Medina Spirit, a $1,000 yearling purchase, completed his rags-to-riches story by winning the Kentucky Derby.
Next on his oats-bucket list: a horseshoe deal with Nike.
Talking the talk
— Comedy writer Brad Dickson, on why Nebraska scheduled a football game against Fordham: "Very simple: (AD Bill) Moos and (coach Scott) Frost desperately need wins to keep their jobs, and their first choice — a driving school in Denison, Iowa — doesn't field a team."
— Blogger Patti Dawn Swansson, after Rogers Sports & Media upped its "Hockey Night in Canada" broadcasts/streaming to 10 different languages on April 24: "It would have been 11, but Don Cherry was fired a year and half ago."
Hey, battered batters
MLB batters hit just .232 through April, down 20 points from just two years ago and well below the all-time worst — .237 — set in 1968.
"Keep coming, keep coming," said Mario Mendoza.
— Warriors forward Juan Toscano-Anderson, to ESPN.com, on what it's like playing alongside teammate Steph Curry during his torrid shooting streak: "If you get into a street fight and you've got Mike Tyson standing on the side of you, how you gonna feel?"
— Mike Bianchi of the Orlando (Fla.) Sentinel, after the Eagles drafted 6-foot, 166-pound Bama receiver DeVonta Smith: "I'm not saying he's too skinny to withstand the pounding of the NFL, but he's the only player in the draft who uses a Cheerio as a hula hoop."
— Janice Hough of LeftCoastSportsBabe.com, after the Mets scored eight runs in a win: "So you know one thing: Jacob DeGrom wasn't pitching."
— Nick Canepa of the San Diego Union-Tribune, after Irish MMA star Conor McGregor sold his majority interest in Proper No. 12 Irish whiskey for $600 million: "Ain't that a kick in the head?"
Tweet of the Week
"When I was 20, I faced Gibby at an exhibition (game) in Florida.
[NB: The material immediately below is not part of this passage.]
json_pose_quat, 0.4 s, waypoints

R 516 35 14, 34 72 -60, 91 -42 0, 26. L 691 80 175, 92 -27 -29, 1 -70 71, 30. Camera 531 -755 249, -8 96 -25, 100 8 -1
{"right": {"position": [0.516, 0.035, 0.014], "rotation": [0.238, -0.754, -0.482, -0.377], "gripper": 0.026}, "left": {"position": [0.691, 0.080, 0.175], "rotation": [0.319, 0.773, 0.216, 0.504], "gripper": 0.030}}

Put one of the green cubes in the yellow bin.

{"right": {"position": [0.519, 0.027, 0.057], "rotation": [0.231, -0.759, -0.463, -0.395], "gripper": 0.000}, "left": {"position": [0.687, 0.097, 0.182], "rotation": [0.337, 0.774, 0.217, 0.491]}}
I tried to fill in a hole in the batter's box and he told me, 'Get in the box. I'm double parked!' He knocked me down four times and walked me. As I walked to first base, he said, 'Don't even try to steal.' I didn't." — Hall of Famer Rod Carew, on the late Bob Gibson
Quote, end quote
— Blogger Chad Picasner, on A's lefty Jesús Luzardo escaping team discipline after breaking the pinkie on his pitching hand while playing a video game: "Luckily, they didn't take away his Coco Puffs."
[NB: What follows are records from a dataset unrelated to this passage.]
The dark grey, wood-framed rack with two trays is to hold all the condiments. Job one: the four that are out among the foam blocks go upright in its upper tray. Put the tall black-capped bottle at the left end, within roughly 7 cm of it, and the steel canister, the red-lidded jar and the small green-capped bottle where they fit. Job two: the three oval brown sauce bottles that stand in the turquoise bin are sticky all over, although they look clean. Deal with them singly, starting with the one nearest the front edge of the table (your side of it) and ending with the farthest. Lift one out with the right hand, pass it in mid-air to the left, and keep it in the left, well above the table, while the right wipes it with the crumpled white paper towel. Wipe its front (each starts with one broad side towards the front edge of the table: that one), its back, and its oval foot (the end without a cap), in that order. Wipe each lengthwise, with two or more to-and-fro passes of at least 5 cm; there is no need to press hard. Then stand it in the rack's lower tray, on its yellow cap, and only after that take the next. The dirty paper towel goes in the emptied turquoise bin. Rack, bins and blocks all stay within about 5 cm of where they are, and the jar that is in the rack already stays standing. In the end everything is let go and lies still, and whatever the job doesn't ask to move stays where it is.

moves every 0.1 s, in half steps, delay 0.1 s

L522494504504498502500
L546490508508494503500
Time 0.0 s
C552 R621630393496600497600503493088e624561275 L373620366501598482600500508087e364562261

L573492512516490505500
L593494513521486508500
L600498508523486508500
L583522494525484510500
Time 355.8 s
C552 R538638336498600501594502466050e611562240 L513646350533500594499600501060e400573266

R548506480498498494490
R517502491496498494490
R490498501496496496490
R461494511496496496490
— Alex Myers of GolfDigest.com, on corpulent John Daly's bounteous white beard: "If you want to grow the game, we've got an idea. Go tell kids that Santa Claus plays golf."
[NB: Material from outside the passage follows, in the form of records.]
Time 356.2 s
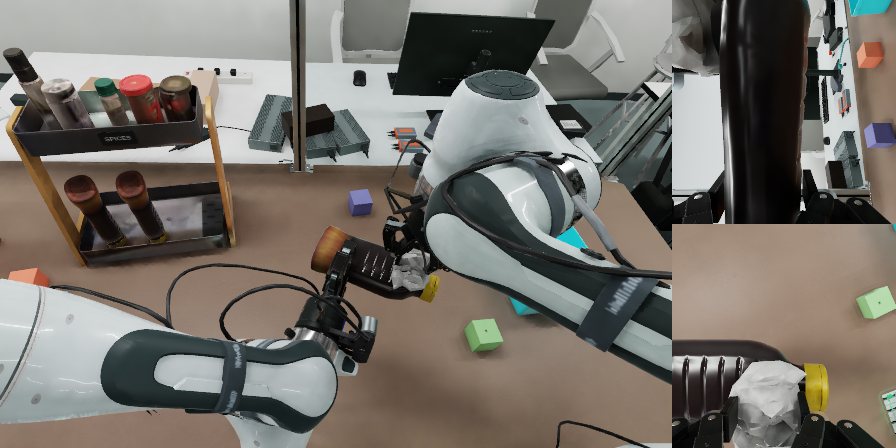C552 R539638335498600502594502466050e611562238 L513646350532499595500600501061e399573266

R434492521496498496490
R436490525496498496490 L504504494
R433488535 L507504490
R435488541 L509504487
— Phil Mushnick of the New York Post, on the Nets' Kyrie Irving adding his own twist to the "DNP" designation: " DFLP — didn't feel like playing."
— Bob Molinaro in the Norfolk Virginian-Pilot: "If Tim Tebow had elected to play tight end eight years ago, it would have altered the course of minor league baseball."
— Jack Finarelli of SportsCurmudgeon.com, on proposals to allow even more instant-replay reviews in college basketball: "We need this as much as Olympic swimming events need lifeguards."